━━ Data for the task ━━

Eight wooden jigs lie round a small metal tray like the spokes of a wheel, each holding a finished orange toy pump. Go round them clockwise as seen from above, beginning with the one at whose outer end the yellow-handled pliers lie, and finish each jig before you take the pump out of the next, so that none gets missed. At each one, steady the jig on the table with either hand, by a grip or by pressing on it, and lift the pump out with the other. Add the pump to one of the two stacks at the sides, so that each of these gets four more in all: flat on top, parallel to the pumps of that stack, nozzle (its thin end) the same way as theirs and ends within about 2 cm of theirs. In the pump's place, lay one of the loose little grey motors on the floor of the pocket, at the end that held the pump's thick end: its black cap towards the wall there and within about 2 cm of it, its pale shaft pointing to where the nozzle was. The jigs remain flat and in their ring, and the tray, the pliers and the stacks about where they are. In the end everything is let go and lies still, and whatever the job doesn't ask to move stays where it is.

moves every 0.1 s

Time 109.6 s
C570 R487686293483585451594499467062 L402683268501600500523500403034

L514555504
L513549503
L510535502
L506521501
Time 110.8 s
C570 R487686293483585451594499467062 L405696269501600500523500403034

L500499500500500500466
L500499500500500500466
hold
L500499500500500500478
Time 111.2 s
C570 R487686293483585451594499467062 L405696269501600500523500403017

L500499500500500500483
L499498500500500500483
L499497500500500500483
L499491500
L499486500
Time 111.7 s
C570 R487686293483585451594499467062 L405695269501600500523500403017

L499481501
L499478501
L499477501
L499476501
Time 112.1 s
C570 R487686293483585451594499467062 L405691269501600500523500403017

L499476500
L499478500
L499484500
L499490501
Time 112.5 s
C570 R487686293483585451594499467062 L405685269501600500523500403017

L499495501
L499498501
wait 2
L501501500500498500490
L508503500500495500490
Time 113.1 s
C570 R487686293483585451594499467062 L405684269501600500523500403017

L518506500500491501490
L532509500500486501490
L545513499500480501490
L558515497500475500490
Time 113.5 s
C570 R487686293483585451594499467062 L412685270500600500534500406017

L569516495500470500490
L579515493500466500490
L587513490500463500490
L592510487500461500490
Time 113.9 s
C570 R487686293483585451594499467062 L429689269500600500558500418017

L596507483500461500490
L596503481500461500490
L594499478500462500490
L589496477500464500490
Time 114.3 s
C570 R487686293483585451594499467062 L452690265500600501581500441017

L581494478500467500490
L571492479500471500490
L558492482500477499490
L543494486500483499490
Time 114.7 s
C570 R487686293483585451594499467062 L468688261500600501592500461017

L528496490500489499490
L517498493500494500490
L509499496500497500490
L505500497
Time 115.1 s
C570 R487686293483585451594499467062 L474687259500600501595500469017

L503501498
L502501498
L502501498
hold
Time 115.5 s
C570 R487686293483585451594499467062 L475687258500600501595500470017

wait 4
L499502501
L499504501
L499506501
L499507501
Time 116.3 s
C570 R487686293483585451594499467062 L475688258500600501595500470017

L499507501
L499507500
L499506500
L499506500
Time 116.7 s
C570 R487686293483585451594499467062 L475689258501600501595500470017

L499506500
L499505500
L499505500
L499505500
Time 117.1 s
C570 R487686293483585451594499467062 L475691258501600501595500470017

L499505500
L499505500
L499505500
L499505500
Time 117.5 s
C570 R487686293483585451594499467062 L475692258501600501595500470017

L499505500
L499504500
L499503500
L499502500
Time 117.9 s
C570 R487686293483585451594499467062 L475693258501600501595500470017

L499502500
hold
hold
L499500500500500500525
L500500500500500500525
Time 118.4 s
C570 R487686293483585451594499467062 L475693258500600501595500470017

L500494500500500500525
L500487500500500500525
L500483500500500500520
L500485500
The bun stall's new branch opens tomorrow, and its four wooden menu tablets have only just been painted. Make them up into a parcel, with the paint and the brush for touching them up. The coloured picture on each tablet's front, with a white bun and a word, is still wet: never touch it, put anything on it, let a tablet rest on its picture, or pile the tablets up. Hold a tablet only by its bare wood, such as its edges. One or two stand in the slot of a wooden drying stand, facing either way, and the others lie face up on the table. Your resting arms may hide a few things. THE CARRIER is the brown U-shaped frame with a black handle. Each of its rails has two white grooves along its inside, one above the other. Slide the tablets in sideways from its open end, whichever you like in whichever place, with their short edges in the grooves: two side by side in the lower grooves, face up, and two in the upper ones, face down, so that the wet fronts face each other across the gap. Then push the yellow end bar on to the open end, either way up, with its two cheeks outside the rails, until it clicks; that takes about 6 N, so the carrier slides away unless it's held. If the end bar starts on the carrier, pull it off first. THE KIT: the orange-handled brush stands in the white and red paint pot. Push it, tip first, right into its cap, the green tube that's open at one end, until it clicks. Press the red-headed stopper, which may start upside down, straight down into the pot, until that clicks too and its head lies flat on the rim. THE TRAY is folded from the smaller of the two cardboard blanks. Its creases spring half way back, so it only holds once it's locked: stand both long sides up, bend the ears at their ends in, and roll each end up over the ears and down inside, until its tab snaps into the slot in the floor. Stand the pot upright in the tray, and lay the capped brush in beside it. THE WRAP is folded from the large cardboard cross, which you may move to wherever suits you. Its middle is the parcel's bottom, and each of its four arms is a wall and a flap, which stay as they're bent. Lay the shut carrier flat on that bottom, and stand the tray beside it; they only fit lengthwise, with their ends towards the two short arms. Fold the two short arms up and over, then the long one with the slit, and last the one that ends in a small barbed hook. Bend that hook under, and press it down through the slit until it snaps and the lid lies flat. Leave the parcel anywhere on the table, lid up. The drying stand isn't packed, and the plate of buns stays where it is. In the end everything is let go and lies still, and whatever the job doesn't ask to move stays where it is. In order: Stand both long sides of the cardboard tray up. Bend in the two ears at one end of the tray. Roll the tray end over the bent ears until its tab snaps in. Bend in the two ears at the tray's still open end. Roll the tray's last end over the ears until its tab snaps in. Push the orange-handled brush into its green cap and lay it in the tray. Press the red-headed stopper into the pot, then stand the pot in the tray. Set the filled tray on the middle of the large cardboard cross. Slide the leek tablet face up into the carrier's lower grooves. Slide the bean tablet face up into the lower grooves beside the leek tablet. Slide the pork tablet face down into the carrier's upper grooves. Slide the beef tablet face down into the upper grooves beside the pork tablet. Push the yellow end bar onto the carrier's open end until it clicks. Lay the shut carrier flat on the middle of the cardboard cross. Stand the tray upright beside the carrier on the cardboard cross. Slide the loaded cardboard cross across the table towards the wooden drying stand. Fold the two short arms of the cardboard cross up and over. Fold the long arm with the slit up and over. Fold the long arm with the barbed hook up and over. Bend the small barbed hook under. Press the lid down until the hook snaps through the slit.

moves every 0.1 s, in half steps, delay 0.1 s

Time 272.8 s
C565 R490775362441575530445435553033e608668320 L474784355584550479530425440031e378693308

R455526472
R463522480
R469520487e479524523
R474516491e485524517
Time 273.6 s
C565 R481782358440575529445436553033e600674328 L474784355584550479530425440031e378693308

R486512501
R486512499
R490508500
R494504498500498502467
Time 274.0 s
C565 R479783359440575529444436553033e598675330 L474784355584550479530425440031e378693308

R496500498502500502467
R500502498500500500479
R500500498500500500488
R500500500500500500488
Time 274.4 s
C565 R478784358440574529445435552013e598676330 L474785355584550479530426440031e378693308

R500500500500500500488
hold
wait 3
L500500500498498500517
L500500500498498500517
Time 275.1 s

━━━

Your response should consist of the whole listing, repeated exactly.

Eight wooden jigs lie round a small metal tray like the spokes of a wheel, each holding a finished orange toy pump. Go round them clockwise as seen from above, beginning with the one at whose outer end the yellow-handled pliers lie, and finish each jig before you take the pump out of the next, so that none gets missed. At each one, steady the jig on the table with either hand, by a grip or by pressing on it, and lift the pump out with the other. Add the pump to one of the two stacks at the sides, so that each of these gets four more in all: flat on top, parallel to the pumps of that stack, nozzle (its thin end) the same way as theirs and ends within about 2 cm of theirs. In the pump's place, lay one of the loose little grey motors on the floor of the pocket, at the end that held the pump's thick end: its black cap towards the wall there and within about 2 cm of it, its pale shaft pointing to where the nozzle was. The jigs remain flat and in their ring, and the tray, the pliers and the stacks about where they are. In the end everything is let go and lies still, and whatever the job doesn't ask to move stays where it is.

moves every 0.1 s

Time 109.6 s
C570 R487686293483585451594499467062 L402683268501600500523500403034

L514555504
L513549503
L510535502
L506521501
Time 110.8 s
C570 R487686293483585451594499467062 L405696269501600500523500403034

L500499500500500500466
L500499500500500500466
hold
L500499500500500500478
Time 111.2 s
C570 R487686293483585451594499467062 L405696269501600500523500403017

L500499500500500500483
L499498500500500500483
L499497500500500500483
L499491500
L499486500
Time 111.7 s
C570 R487686293483585451594499467062 L405695269501600500523500403017

L499481501
L499478501
L499477501
L499476501
Time 112.1 s
C570 R487686293483585451594499467062 L405691269501600500523500403017

L499476500
L499478500
L499484500
L499490501
Time 112.5 s
C570 R487686293483585451594499467062 L405685269501600500523500403017

L499495501
L499498501
wait 2
L501501500500498500490
L508503500500495500490
Time 113.1 s
C570 R487686293483585451594499467062 L405684269501600500523500403017

L518506500500491501490
L532509500500486501490
L545513499500480501490
L558515497500475500490
Time 113.5 s
C570 R487686293483585451594499467062 L412685270500600500534500406017

L569516495500470500490
L579515493500466500490
L587513490500463500490
L592510487500461500490
Time 113.9 s
C570 R487686293483585451594499467062 L429689269500600500558500418017

L596507483500461500490
L596503481500461500490
L594499478500462500490
L589496477500464500490
Time 114.3 s
C570 R487686293483585451594499467062 L452690265500600501581500441017

L581494478500467500490
L571492479500471500490
L558492482500477499490
L543494486500483499490
Time 114.7 s
C570 R487686293483585451594499467062 L468688261500600501592500461017

L528496490500489499490
L517498493500494500490
L509499496500497500490
L505500497
Time 115.1 s
C570 R487686293483585451594499467062 L474687259500600501595500469017

L503501498
L502501498
L502501498
hold
Time 115.5 s
C570 R487686293483585451594499467062 L475687258500600501595500470017

wait 4
L499502501
L499504501
L499506501
L499507501
Time 116.3 s
C570 R487686293483585451594499467062 L475688258500600501595500470017

L499507501
L499507500
L499506500
L499506500
Time 116.7 s
C570 R487686293483585451594499467062 L475689258501600501595500470017

L499506500
L499505500
L499505500
L499505500
Time 117.1 s
C570 R487686293483585451594499467062 L475691258501600501595500470017

L499505500
L499505500
L499505500
L499505500
Time 117.5 s
C570 R487686293483585451594499467062 L475692258501600501595500470017

L499505500
L499504500
L499503500
L499502500
Time 117.9 s
C570 R487686293483585451594499467062 L475693258501600501595500470017

L499502500
hold
hold
L499500500500500500525
L500500500500500500525
Time 118.4 s
C570 R487686293483585451594499467062 L475693258500600501595500470017

L500494500500500500525
L500487500500500500525
L500483500500500500520
L500485500
The bun stall's new branch opens tomorrow, and its four wooden menu tablets have only just been painted. Make them up into a parcel, with the paint and the brush for touching them up. The coloured picture on each tablet's front, with a white bun and a word, is still wet: never touch it, put anything on it, let a tablet rest on its picture, or pile the tablets up. Hold a tablet only by its bare wood, such as its edges. One or two stand in the slot of a wooden drying stand, facing either way, and the others lie face up on the table. Your resting arms may hide a few things. THE CARRIER is the brown U-shaped frame with a black handle. Each of its rails has two white grooves along its inside, one above the other. Slide the tablets in sideways from its open end, whichever you like in whichever place, with their short edges in the grooves: two side by side in the lower grooves, face up, and two in the upper ones, face down, so that the wet fronts face each other across the gap. Then push the yellow end bar on to the open end, either way up, with its two cheeks outside the rails, until it clicks; that takes about 6 N, so the carrier slides away unless it's held. If the end bar starts on the carrier, pull it off first. THE KIT: the orange-handled brush stands in the white and red paint pot. Push it, tip first, right into its cap, the green tube that's open at one end, until it clicks. Press the red-headed stopper, which may start upside down, straight down into the pot, until that clicks too and its head lies flat on the rim. THE TRAY is folded from the smaller of the two cardboard blanks. Its creases spring half way back, so it only holds once it's locked: stand both long sides up, bend the ears at their ends in, and roll each end up over the ears and down inside, until its tab snaps into the slot in the floor. Stand the pot upright in the tray, and lay the capped brush in beside it. THE WRAP is folded from the large cardboard cross, which you may move to wherever suits you. Its middle is the parcel's bottom, and each of its four arms is a wall and a flap, which stay as they're bent. Lay the shut carrier flat on that bottom, and stand the tray beside it; they only fit lengthwise, with their ends towards the two short arms. Fold the two short arms up and over, then the long one with the slit, and last the one that ends in a small barbed hook. Bend that hook under, and press it down through the slit until it snaps and the lid lies flat. Leave the parcel anywhere on the table, lid up. The drying stand isn't packed, and the plate of buns stays where it is. In the end everything is let go and lies still, and whatever the job doesn't ask to move stays where it is. In order: Stand both long sides of the cardboard tray up. Bend in the two ears at one end of the tray. Roll the tray end over the bent ears until its tab snaps in. Bend in the two ears at the tray's still open end. Roll the tray's last end over the ears until its tab snaps in. Push the orange-handled brush into its green cap and lay it in the tray. Press the red-headed stopper into the pot, then stand the pot in the tray. Set the filled tray on the middle of the large cardboard cross. Slide the leek tablet face up into the carrier's lower grooves. Slide the bean tablet face up into the lower grooves beside the leek tablet. Slide the pork tablet face down into the carrier's upper grooves. Slide the beef tablet face down into the upper grooves beside the pork tablet. Push the yellow end bar onto the carrier's open end until it clicks. Lay the shut carrier flat on the middle of the cardboard cross. Stand the tray upright beside the carrier on the cardboard cross. Slide the loaded cardboard cross across the table towards the wooden drying stand. Fold the two short arms of the cardboard cross up and over. Fold the long arm with the slit up and over. Fold the long arm with the barbed hook up and over. Bend the small barbed hook under. Press the lid down until the hook snaps through the slit.

moves every 0.1 s, in half steps, delay 0.1 s

Time 272.8 s
C565 R490775362441575530445435553033e608668320 L474784355584550479530425440031e378693308

R455526472
R463522480
R469520487e479524523
R474516491e485524517
Time 273.6 s
C565 R481782358440575529445436553033e600674328 L474784355584550479530425440031e378693308

R486512501
R486512499
R490508500
R494504498500498502467
Time 274.0 s
C565 R479783359440575529444436553033e598675330 L474784355584550479530425440031e378693308

R496500498502500502467
R500502498500500500479
R500500498500500500488
R500500500500500500488
Time 274.4 s
C565 R478784358440574529445435552013e598676330 L474785355584550479530426440031e378693308

R500500500500500500488
hold
wait 3
L500500500498498500517
L500500500498498500517
Time 275.1 s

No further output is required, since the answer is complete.